Comparing model1 with model2 using a single sequence should give identical results and inspecting the traces of the model and guide for both I found that all of the log_probs are indeed identical for a fixed random seed. However using TraceEnum_ELBO the elbo is different. I also tried using AutoDelta as guide, this time both models has the same elbo.

It looks like the issue is to do with AutoDiagonalNormal and TraceEnum_ELBO, if anyone can give any pointers on what’s going that would be appreciated!

Hi @dnlbunting, my guess is that there is a silent shape bug due to the unsqueezing and reshaping and such. For example, I would guess that to support enumeration and broadcasting you’d have to change

- zip(i, x[:, 0])
+ zip(i, x[..., 0])

and

- unsqueeze(0)  # replace positive dim with negative dim, to allow broadcasting
+ unsqueeze(-2)  # or -1 or whatever negative number is appropriate

Also I find it helps to insert shape assertions after each statement. If I were debugging your model I’d start by moving the time dimension to be on the left so as to avoid unsqueezing. I feel like we could use a tutorial simply on advanced indexing (and I would consult it regularly :smile:).

Hi @fritzo, thanks for replying. I’ve used ellipsis and negative axes but still no joy.
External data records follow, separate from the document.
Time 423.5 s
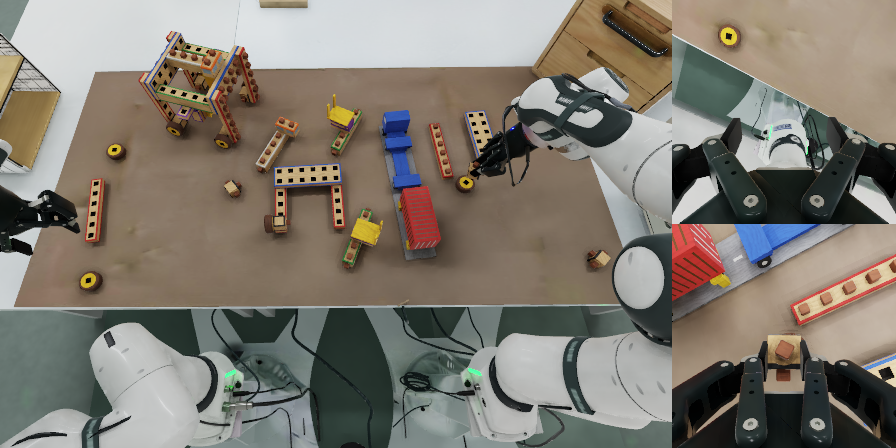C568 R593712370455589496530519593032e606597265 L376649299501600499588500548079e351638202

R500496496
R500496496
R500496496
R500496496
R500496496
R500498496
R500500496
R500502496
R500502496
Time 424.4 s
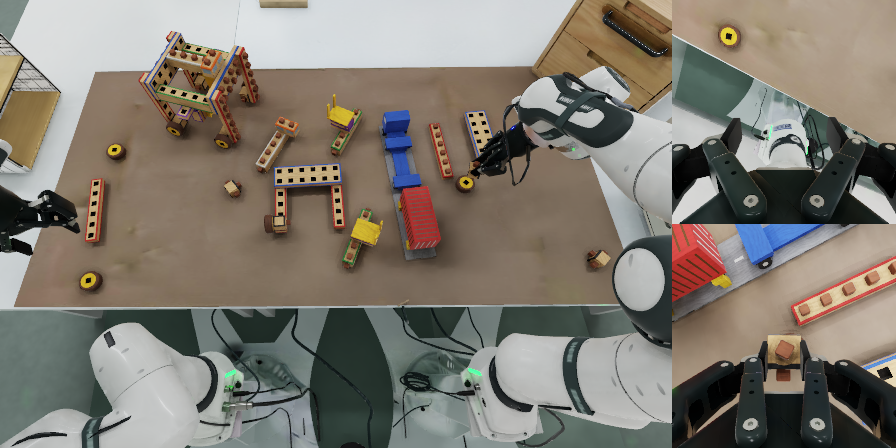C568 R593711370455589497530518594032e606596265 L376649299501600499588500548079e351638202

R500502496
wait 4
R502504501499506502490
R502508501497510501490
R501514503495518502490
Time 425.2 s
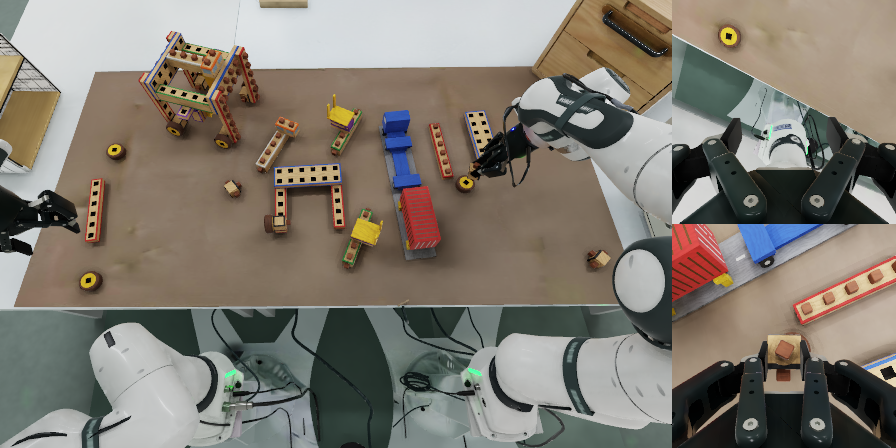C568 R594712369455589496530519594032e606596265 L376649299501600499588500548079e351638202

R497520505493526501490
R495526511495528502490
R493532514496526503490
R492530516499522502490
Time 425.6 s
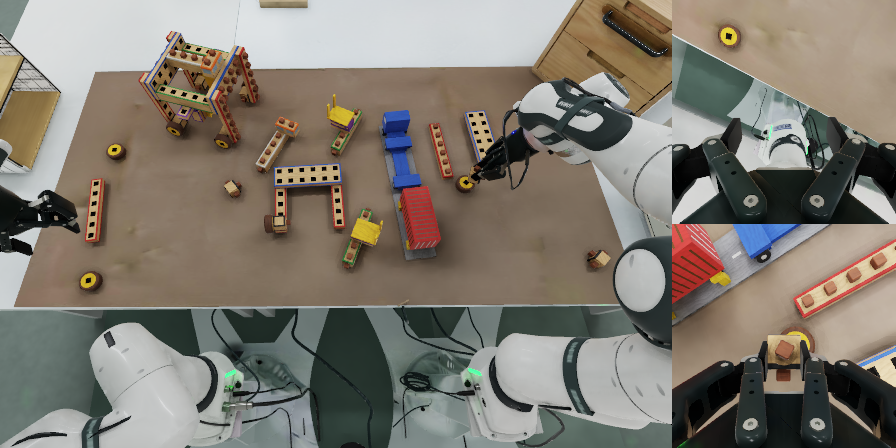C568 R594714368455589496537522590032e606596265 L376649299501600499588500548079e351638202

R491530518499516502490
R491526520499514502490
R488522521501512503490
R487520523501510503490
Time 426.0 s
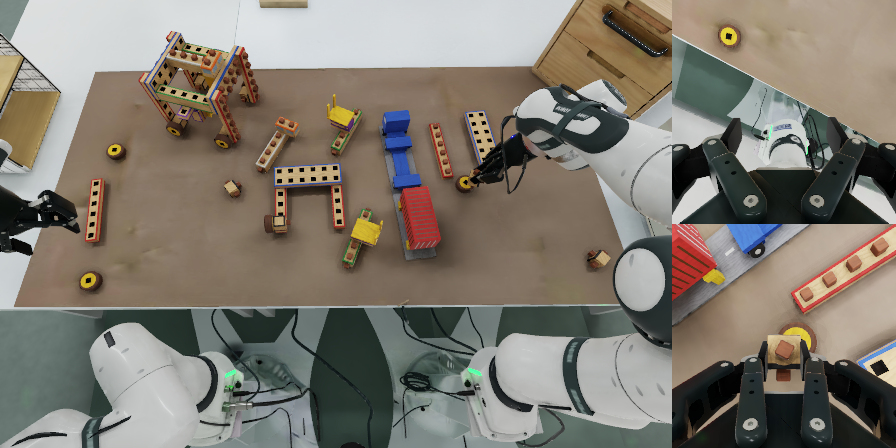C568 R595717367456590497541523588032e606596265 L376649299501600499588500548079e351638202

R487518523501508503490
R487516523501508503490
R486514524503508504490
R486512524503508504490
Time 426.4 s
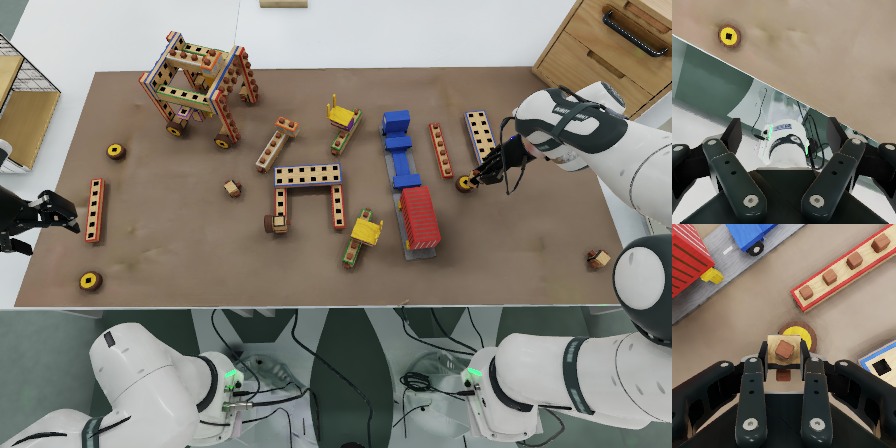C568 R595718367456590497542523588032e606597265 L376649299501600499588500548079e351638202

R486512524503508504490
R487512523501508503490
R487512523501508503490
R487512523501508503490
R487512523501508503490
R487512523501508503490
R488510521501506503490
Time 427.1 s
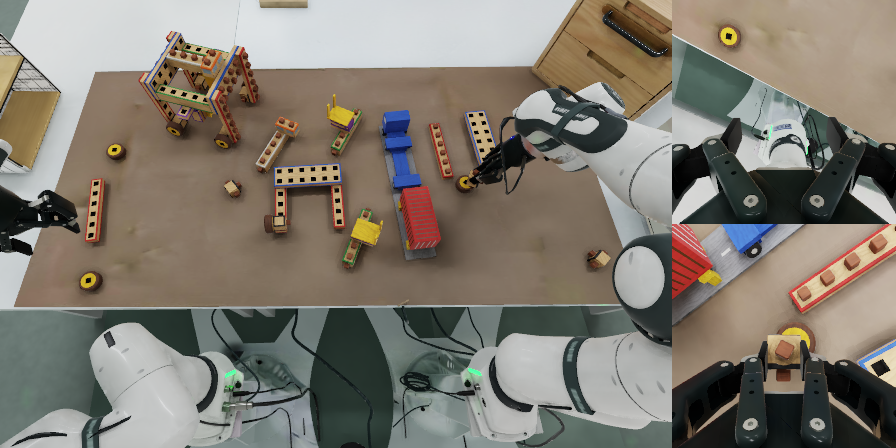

def model(data, hidden_dim=2):
    
    n_data = len(data)
    hidden_plate = pyro.plate("hidden_state", hidden_dim, dim=-1)
    data_plate = pyro.plate("data", n_data, dim=-2)
    with data_plate as i:

        with hidden_plate:
            transition = pyro.sample("transition",  dist.Dirichlet(0.5*torch.ones(hidden_dim)).expand([n_data, hidden_dim]))
            emission = pyro.sample("emission", dist.HalfNormal(5).expand([n_data, hidden_dim]))
        
        x = torch.zeros((data.shape[0], 1), dtype=torch.long)
        for t in pyro.markov(range(data.shape[1])):
            p_x_new = torch.cat([transition[a, b, :].unsqueeze(-2) for a, b in zip(i, x[..., 0])]).unsqueeze(-2)
            x = pyro.sample("x_{}".format(t), dist.Categorical(p_x_new)  ,
                            infer={"enumerate": "parallel"})

            p_emisson = torch.cat([emission[a, b].unsqueeze(-1) for a, b in zip(i, x[..., 0])]).unsqueeze(-1)
            y = pyro.sample("y_{}".format(t), dist.Poisson(p_emisson), obs=data[i, t].unsqueeze(-1))

I’ve been looking at the shapes and I’m a bit confused, the trace looks like this:

    Trace Shapes:            
     Param Sites:            
    Sample Sites:            
hidden_state dist         |  
            value       2 |  
        data dist         |  
            value       3 |  
  transition dist     3 2 | 2
            value     3 2 | 2
    emission dist     3 2 |  
            value     3 2 |  
         x_0 dist     3 1 |  
            value   2 1 1 |  
         y_0 dist   2 3 1 |  
            value     3 1 |  
         x_1 dist   2 3 1 |  
            value 2 1 1 1 |  
         y_1 dist 2 1 3 1 |  
            value     3 1 |  

for a data.shape = (3, 52)

Why do the x’s have a shape of 1 on the -2 (data plate) axis? I would have expected that to be n_data = 3, since p_x_new.shape = (n_data, n_hidden)

Thanks!

The reason is that, when running exact inference using TraceEnum_ELBO, the xs are enumerated, and their set of enumerated values is independent of data; hence Pyro compresses the tensors (via .enumerate_support(expand=False)) and relies on broadcasting to ensure the .log_prob(x) tensors have full shape. By keeping tensors compressed/unbroadcasted, Pyro can do efficient message-passing exact inference over discrete random variables.